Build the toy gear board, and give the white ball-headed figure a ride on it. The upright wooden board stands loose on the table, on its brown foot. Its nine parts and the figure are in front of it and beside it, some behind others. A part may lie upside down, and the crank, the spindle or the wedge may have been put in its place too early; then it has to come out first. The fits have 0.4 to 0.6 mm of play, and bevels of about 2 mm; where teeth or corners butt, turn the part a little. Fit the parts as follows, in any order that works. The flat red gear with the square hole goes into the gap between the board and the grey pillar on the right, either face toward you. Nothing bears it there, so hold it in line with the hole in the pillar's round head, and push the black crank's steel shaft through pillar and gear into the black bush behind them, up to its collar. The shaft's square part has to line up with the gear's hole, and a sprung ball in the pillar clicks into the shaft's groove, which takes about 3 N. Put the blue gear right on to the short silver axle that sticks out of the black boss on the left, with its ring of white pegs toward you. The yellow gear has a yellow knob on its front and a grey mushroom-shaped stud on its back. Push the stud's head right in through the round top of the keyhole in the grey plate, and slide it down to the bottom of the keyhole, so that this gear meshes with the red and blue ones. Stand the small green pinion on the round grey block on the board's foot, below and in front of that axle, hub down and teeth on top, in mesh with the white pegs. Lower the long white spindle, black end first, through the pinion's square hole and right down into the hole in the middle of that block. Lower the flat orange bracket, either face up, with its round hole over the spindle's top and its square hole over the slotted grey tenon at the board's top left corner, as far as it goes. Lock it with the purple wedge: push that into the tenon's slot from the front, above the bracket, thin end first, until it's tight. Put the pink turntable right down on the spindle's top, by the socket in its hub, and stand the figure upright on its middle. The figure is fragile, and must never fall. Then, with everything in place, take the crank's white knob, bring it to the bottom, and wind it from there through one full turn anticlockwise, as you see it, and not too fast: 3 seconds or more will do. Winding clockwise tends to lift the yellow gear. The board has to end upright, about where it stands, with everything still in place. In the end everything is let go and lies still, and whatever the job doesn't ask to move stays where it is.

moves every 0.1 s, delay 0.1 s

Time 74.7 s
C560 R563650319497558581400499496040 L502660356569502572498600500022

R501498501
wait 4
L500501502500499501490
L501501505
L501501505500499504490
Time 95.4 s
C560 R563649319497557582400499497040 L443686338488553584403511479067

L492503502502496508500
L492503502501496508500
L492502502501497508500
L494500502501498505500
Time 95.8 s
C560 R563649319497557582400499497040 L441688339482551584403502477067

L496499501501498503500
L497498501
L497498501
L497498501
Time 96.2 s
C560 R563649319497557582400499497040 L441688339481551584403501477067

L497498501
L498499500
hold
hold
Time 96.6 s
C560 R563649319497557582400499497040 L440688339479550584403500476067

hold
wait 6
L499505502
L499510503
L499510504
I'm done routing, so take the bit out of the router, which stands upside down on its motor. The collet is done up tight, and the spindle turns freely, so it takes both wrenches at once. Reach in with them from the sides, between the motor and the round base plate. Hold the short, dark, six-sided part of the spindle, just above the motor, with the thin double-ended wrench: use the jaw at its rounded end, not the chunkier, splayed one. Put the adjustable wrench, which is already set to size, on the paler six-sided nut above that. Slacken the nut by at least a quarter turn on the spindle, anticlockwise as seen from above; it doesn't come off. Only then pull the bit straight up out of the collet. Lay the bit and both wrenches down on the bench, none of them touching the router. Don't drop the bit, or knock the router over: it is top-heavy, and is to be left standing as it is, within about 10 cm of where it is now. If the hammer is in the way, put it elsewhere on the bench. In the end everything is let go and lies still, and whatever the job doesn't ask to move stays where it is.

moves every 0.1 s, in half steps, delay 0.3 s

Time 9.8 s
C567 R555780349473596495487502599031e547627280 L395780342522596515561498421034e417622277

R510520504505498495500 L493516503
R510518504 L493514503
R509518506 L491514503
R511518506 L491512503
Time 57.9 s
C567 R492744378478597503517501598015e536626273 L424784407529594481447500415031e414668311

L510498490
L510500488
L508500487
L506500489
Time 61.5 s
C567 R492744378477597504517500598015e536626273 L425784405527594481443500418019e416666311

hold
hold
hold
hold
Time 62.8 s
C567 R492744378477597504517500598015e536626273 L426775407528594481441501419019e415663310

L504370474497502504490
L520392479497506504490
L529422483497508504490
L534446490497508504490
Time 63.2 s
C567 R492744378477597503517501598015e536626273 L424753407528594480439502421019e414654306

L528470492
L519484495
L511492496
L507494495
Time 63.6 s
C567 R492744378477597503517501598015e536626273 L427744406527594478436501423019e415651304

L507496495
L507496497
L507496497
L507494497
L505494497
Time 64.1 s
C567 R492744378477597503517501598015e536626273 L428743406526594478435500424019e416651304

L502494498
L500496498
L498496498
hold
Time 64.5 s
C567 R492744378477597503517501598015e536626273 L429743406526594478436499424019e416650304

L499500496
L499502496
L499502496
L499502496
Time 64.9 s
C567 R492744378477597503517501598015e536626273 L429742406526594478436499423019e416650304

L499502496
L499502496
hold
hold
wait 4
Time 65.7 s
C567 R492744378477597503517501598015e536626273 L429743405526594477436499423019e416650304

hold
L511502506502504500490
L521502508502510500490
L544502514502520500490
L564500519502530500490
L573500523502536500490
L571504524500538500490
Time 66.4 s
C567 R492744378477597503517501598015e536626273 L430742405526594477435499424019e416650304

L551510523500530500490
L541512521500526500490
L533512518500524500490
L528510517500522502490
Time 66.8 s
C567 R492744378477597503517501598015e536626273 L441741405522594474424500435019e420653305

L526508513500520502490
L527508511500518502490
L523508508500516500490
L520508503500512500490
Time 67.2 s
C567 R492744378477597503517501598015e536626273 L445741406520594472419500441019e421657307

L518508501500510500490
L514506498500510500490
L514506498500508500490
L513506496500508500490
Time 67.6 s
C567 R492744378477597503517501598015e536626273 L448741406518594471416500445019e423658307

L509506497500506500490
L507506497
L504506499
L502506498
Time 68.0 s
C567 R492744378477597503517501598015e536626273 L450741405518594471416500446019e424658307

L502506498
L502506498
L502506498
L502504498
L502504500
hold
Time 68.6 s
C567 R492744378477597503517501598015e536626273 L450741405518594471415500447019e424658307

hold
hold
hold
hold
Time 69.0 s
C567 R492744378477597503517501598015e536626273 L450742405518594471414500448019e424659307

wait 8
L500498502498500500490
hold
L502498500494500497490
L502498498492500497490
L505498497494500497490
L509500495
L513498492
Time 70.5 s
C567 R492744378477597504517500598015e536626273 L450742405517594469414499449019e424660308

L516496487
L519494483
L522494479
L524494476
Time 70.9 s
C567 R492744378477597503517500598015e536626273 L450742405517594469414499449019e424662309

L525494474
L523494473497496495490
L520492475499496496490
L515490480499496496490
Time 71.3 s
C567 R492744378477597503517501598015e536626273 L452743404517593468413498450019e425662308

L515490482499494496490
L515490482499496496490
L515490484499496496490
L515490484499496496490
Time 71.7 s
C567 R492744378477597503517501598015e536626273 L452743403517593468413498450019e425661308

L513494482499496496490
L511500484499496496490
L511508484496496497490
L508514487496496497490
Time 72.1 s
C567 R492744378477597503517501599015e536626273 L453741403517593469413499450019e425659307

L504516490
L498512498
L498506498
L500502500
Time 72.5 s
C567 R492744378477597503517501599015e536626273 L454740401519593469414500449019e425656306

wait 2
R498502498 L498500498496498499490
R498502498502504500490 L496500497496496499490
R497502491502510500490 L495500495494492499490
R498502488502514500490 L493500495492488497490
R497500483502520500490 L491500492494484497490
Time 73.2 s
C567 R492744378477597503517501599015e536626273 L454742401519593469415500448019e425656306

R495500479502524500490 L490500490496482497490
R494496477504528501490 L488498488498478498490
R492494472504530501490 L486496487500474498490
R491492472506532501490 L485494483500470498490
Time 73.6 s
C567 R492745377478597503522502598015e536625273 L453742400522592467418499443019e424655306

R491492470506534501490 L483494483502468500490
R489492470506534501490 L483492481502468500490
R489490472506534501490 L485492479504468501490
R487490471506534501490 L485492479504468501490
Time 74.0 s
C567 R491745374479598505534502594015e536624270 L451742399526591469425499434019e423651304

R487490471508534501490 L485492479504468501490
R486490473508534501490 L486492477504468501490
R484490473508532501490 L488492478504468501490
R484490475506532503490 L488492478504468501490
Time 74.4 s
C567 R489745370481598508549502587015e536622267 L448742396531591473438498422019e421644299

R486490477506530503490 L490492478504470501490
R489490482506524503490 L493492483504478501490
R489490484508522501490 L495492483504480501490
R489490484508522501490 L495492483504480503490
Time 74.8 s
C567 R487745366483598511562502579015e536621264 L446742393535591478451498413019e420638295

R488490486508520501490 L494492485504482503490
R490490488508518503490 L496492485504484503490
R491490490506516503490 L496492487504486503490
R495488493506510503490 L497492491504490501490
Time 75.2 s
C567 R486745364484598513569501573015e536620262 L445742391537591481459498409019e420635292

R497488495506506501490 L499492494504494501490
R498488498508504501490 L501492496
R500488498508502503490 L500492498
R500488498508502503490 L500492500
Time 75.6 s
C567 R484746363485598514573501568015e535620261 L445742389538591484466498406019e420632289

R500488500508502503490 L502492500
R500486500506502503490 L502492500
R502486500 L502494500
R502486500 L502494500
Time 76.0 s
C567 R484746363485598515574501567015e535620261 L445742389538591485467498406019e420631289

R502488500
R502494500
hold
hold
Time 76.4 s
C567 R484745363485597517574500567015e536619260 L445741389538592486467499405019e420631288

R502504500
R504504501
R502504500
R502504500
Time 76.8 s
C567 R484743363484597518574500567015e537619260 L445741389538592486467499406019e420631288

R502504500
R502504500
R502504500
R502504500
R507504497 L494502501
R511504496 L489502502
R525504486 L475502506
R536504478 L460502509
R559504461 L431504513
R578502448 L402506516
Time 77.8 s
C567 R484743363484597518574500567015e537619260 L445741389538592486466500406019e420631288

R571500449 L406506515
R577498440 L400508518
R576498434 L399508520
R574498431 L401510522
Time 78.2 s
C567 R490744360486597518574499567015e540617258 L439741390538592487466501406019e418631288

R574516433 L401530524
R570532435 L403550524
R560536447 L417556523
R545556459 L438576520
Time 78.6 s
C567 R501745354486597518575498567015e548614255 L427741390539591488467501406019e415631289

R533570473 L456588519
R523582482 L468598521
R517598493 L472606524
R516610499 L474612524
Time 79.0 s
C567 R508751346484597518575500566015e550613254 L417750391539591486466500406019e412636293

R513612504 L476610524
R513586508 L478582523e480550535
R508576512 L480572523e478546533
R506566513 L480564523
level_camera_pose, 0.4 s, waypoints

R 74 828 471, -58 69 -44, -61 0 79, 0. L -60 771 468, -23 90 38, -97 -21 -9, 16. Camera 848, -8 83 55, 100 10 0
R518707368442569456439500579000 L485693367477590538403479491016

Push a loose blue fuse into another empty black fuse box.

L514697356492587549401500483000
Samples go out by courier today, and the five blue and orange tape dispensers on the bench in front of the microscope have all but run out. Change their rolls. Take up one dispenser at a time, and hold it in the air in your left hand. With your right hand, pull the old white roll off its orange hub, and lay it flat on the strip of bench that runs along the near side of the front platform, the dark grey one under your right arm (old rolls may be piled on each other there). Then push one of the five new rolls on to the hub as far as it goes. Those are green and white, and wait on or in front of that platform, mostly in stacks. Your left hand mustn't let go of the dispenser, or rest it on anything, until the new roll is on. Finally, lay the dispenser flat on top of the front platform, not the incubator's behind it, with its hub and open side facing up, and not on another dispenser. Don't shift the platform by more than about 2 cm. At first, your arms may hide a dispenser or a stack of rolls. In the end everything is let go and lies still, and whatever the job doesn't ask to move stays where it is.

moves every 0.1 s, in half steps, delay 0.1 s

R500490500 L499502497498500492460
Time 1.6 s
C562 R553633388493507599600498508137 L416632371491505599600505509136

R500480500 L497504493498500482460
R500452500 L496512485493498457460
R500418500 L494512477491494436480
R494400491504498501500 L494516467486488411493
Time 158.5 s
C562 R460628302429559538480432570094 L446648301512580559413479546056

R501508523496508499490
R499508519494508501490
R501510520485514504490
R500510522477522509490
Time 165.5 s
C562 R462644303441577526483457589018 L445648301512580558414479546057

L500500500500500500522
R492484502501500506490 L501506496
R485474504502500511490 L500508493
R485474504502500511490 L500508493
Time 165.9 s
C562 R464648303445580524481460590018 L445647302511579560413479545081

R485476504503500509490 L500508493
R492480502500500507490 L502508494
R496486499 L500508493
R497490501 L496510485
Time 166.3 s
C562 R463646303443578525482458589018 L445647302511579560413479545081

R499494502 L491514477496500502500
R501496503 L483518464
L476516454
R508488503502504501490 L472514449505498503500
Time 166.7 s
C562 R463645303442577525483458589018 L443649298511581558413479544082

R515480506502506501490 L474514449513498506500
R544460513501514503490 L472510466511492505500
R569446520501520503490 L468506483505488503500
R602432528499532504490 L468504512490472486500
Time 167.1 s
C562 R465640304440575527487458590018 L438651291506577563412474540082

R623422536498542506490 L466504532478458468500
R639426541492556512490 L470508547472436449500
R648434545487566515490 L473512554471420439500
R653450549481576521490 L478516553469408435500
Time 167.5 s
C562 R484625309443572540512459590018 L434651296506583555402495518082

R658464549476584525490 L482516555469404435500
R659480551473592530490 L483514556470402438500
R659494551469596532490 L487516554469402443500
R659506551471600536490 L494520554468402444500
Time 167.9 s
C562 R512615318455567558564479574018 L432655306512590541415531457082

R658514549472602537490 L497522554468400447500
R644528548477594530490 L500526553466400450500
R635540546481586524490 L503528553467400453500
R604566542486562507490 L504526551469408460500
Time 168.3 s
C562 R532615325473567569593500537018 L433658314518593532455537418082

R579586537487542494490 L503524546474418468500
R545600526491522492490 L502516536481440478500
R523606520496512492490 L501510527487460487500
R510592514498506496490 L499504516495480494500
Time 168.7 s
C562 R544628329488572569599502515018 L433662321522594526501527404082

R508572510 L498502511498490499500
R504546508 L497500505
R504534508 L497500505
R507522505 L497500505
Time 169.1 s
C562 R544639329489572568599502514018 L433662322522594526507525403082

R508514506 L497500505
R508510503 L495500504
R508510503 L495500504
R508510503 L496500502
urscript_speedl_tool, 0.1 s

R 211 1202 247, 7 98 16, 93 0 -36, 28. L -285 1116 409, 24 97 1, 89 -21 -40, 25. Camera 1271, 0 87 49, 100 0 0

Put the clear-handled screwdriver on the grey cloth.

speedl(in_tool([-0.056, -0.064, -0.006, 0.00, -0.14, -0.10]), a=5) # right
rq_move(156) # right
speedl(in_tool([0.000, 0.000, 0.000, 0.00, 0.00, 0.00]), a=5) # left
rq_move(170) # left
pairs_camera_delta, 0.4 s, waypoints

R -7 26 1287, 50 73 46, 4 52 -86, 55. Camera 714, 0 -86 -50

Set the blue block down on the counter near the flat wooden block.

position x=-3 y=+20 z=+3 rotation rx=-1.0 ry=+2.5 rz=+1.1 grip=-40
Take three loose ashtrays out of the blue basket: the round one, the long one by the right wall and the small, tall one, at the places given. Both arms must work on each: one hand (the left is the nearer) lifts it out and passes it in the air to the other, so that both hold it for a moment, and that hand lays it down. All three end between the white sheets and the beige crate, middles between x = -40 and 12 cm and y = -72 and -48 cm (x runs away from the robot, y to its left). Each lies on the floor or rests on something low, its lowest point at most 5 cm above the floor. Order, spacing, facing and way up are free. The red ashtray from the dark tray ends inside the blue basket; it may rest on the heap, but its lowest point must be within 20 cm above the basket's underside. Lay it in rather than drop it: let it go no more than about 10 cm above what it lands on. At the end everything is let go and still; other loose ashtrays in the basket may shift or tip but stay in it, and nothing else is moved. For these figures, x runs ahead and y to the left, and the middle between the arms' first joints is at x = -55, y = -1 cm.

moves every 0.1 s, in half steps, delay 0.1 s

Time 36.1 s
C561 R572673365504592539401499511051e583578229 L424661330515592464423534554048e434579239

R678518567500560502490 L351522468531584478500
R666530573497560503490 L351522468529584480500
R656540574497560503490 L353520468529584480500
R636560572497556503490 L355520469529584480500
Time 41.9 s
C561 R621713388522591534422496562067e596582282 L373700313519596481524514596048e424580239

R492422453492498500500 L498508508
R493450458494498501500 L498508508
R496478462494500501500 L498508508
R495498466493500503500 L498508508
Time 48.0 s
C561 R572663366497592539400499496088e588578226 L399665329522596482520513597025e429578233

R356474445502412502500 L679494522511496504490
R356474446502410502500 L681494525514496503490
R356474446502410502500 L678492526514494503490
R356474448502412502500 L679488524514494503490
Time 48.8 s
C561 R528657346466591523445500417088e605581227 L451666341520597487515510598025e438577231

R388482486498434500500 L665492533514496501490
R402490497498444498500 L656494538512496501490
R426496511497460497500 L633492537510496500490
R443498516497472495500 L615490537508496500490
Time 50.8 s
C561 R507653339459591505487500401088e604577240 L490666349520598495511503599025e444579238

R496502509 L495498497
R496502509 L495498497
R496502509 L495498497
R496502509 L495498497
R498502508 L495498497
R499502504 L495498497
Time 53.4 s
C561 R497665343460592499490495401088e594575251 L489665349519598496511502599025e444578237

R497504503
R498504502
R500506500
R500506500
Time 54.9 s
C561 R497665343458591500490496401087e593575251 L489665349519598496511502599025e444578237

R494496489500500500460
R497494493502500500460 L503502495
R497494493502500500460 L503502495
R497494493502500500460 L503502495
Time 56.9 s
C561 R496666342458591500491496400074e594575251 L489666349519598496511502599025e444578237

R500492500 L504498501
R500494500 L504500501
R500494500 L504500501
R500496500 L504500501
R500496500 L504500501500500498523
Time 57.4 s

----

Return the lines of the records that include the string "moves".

moves every 0.1 s, delay 0.1 s
moves every 0.1 s, in half steps, delay 0.3 s
moves every 0.1 s, in half steps, delay 0.1 s
moves every 0.1 s, in half steps, delay 0.1 s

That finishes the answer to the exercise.